Nov. 27, 2001
BTI scientist hunts for medical benefits from fungus that killed American chestnut by turning pathogen to friend from foe
Once again Longfellow's village smithy could have a spreading chestnut tree under which to stand. And the bountiful tree's fungal foe could provide the village doctor with medicine for the sexton and the parson.
The American chestnut tree, once proud queen of Eastern and Midwestern forests, was decimated out by an Asian fungus accidentally imported a century ago. However, the tree could mount a comeback within the next decade due to the efforts of the American Chestnut Foundation and multiple research groups across the country.
Plant pathologists at the Boyce Thompson Institute for Plant Research (BTI), located on the campus of Cornell University, are studying the genetic and chemical arsenal that Cryphonectria parasitica , the chestnut blight fungus, uses to cause disease in the tree, which today survives only a few years after being attacked. When the fungal contribution to the disease is understood, new tools could be made available to render chestnut trees immune to the pathogen.
Alice Churchill, a scientist in molecular mycology at BTI, is examining the role that fungal chemical pigments play in the battle between the fungus and its tree host. When the fungus grows, it produces pigments that are orange in color.

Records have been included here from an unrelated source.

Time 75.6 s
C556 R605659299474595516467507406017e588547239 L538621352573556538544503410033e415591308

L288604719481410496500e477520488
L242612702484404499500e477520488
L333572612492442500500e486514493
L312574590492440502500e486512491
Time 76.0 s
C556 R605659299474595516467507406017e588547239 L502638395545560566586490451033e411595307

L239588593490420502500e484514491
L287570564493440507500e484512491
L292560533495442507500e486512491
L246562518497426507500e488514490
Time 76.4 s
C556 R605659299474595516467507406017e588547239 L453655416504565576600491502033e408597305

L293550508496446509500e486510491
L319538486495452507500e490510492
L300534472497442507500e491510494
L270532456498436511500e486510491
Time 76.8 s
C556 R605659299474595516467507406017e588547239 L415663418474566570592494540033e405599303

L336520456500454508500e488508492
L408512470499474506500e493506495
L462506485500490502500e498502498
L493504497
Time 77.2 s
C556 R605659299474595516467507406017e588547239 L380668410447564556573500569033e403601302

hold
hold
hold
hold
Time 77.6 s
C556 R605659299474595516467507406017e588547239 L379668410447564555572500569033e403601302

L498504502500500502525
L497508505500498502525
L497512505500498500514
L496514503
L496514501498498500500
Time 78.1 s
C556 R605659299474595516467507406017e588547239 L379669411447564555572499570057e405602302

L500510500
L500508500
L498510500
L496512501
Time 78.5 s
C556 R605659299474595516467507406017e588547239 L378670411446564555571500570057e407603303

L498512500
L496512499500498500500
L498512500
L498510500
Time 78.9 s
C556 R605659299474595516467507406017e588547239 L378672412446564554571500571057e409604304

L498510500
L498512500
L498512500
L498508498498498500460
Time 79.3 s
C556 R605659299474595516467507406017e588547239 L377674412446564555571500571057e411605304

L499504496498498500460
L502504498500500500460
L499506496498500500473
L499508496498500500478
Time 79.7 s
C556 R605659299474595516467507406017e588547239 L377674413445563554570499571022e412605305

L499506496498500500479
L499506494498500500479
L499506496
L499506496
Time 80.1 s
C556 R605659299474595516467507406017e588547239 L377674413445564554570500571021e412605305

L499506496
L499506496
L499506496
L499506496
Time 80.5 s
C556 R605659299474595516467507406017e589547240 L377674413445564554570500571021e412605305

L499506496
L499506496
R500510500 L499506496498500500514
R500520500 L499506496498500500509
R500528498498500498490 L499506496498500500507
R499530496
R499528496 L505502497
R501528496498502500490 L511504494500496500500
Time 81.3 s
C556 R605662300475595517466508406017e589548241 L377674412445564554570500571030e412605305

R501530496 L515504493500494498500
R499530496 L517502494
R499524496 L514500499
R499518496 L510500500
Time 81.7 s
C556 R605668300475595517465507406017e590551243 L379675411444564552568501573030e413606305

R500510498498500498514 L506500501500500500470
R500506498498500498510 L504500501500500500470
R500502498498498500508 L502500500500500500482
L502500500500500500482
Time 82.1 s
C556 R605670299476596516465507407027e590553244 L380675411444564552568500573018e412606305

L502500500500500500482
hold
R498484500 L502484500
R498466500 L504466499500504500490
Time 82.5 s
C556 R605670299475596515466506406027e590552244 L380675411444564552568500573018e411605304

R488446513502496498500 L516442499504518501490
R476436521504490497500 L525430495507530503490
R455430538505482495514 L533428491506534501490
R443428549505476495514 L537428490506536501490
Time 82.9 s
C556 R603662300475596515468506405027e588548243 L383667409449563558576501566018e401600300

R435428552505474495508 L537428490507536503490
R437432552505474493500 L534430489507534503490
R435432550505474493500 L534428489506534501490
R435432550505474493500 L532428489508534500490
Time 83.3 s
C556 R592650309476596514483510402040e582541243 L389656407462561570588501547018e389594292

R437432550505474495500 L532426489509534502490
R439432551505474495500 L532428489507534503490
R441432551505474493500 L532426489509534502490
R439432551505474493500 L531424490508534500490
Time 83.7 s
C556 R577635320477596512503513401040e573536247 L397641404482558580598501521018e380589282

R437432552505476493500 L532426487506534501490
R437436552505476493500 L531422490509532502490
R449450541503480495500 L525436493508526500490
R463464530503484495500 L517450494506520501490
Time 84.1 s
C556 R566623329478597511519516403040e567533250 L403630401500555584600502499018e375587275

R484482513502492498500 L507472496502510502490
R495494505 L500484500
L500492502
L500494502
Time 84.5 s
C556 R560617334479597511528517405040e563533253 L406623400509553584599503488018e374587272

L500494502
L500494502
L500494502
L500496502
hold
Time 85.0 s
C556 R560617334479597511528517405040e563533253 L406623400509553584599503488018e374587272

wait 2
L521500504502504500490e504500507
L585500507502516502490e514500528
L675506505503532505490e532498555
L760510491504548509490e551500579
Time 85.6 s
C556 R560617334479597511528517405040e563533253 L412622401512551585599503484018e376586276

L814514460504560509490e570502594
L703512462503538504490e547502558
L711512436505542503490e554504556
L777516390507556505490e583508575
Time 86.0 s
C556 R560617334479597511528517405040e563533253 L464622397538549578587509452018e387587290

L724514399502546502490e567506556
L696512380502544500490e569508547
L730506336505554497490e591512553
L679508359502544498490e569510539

When the fungus attacks a chestnut tree, orange cankers develop on the trunk and girdle and kill the tree.
Churchill, believing that the fungal pigments are important for the success of the pathogen, has been searching for genes that control pigment production. Once those genes are located, says Churchill, it will be possible to eliminate them and determine what role the pigments play in the tree disease. The American chestnut is an indigenous tree that once grew from Maine to Mississippi and across the Midwest. With its distinctive and wide-spreading branches and deep, broad-rounded crown, the tree could easily grow to 5 feet in diameter and 100 feet high. The American Chestnut Foundation says that the tallest chestnuts grew in the southern Appalachian Mountains.
After the fungus entered the United States, the symptoms of the blight were first spotted at the New York Zoological Gardens (now the New York Zoological Park, or Bronx Zoo) in 1904. Within two decades, the fungal pathogen had spread 1,000 miles.
Yet, ironically, the chestnut tree fungus could provide the basis for the development of future pharmaceuticals.
In the process of bringing back the chestnut, Churchill is examining how chemical compounds produced by both the C. parasitica fungus and native American and Asian medicinal herbs, such as aloe vera, buckthorn and rhubarb, are made. Isolating the biosynthetic genes for the therapeutic compounds from the fungus should be relatively straightforward compared to isolating comparable genes from plants, she says.
Churchill says the fungus makes biologically active chemicals that reportedly have antiviral, antimicrobial, immunosuppression and anticancer activities. Furthermore, some of the chemicals inhibit plant-seed and fungal-spore germination.
Using molecular genetics and analytical chemistry analyses, Churchill's laboratory is examining pigment production in many strains of the C. parasitica fungus. The BTI researchers are making progress towards isolating pigment genes, ultimately leading to a better understanding of the genetic "machinery" needed to synthesize such pigments. Understanding how nature makes these types of chemicals is a first step in learning how to create new compounds with novel biological uses, she says.
Says Churchill: "Although the fungus is a devastating plant pathogen, it should prove to be of significant value in understanding how medicinal pigments from fungi and plants are synthesized."